Adapting

I did not post an entry yesterday. I was away from home in circumstances where I had no immediately available Internet access. This presented a small challenge to my practice. 

I was reminded of my youth. I worked for many years on evening and night shifts in hospitals. Beginning my day at 3 PM and ending it at 7 AM the next morning took a great amount of adaptation and structure, if I also wanted to have a life. My colleagues were mostly of two definite camps. Some were overweight and depressed. They spent their lives in personal isolation in order to make a living. Others were simply amazingly fit dynamos of creative intelligence.
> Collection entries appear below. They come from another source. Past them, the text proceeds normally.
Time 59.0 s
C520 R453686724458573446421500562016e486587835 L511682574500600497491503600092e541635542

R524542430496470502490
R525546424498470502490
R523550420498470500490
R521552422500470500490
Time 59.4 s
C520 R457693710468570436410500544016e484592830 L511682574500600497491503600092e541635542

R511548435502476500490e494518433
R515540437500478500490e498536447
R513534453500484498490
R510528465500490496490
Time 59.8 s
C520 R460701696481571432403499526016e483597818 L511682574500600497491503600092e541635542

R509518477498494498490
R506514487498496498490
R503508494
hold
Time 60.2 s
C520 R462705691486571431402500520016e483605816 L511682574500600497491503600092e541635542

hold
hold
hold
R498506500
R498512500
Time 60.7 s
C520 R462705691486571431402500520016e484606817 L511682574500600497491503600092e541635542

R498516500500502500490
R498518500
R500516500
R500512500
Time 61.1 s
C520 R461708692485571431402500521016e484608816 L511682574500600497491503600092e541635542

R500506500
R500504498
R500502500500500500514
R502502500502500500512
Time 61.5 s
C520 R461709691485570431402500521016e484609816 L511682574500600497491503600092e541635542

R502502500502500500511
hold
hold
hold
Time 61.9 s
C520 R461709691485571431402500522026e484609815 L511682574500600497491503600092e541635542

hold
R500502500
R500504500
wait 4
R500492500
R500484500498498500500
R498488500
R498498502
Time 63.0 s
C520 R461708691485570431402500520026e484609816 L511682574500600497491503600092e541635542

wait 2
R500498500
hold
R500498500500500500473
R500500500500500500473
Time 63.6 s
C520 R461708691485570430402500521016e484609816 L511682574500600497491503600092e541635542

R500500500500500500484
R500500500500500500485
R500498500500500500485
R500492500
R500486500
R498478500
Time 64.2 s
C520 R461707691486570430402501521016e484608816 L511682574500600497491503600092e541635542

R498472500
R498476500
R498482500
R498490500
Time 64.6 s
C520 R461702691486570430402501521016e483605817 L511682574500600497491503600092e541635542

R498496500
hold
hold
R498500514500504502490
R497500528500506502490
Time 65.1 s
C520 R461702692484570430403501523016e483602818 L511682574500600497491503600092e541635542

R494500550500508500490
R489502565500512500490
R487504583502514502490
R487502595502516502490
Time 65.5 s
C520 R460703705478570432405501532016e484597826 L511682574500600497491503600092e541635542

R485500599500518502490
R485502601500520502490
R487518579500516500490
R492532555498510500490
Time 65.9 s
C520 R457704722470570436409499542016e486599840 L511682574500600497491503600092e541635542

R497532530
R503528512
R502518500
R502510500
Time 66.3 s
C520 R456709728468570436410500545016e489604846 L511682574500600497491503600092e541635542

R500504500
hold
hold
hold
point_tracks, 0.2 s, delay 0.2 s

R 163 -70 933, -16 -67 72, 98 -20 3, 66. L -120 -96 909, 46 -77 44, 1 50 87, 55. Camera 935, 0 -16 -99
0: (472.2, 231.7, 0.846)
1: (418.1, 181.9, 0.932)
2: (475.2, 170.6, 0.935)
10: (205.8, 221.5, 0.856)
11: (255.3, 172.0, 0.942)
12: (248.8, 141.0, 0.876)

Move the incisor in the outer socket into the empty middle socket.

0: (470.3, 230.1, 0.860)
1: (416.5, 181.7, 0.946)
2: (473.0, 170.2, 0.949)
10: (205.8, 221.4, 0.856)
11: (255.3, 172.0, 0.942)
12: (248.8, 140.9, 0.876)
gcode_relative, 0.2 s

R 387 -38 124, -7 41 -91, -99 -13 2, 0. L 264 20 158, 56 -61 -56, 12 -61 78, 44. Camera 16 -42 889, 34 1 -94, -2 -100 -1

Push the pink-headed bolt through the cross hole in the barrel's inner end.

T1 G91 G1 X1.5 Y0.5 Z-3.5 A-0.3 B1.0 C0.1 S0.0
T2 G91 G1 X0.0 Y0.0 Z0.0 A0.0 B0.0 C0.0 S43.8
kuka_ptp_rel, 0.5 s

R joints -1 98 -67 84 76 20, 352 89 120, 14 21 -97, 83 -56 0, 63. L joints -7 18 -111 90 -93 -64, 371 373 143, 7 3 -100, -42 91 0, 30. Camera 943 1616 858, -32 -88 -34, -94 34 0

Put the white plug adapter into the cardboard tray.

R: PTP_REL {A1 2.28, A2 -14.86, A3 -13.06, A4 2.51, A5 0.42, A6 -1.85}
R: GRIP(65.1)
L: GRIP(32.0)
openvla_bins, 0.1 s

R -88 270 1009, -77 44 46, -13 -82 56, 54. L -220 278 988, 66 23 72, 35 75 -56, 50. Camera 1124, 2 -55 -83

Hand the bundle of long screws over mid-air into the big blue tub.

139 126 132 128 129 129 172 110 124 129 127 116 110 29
I made the conscious decision early on to be part of the latter group. I devised a complex schedule of gym work-outs, social dates and even second jobs. I was continually inspired by one particular nocturnal colleague, a British-born nurse, who wrote bodice-ripper novels under an exotic pen name for Harlequin Press during her meal breaks. 'If I can only be like her at that age,' I frequently hoped to myself. Well, I am now older than she was then. 

As I look back, I realize that I would not be able to write a blog like this or have the life I have without being forced to adapt in order to pay my rent. I also realize that same pressure to adapt has left me prone to rigidity in my habits. It takes a certain amount of self-control to write a blog like this every day. But, letting that self-control turn into rigidity would be stifling. Part of my practice is constant adaptation to circumstance from the perspective of maintaining, not stifling, my creativity. 

So, when I found myself off-line yesterday, I was faced with a choice. Would I spend a good portion of a perfectly lovely day in pleasant surroundings searching for a wireless connection, or would I simply enjoy my day and surroundings for what they were. I chose the latter obviously. A measure of my practice, I believe, is the lack of conscious conflict that occurred with that choice.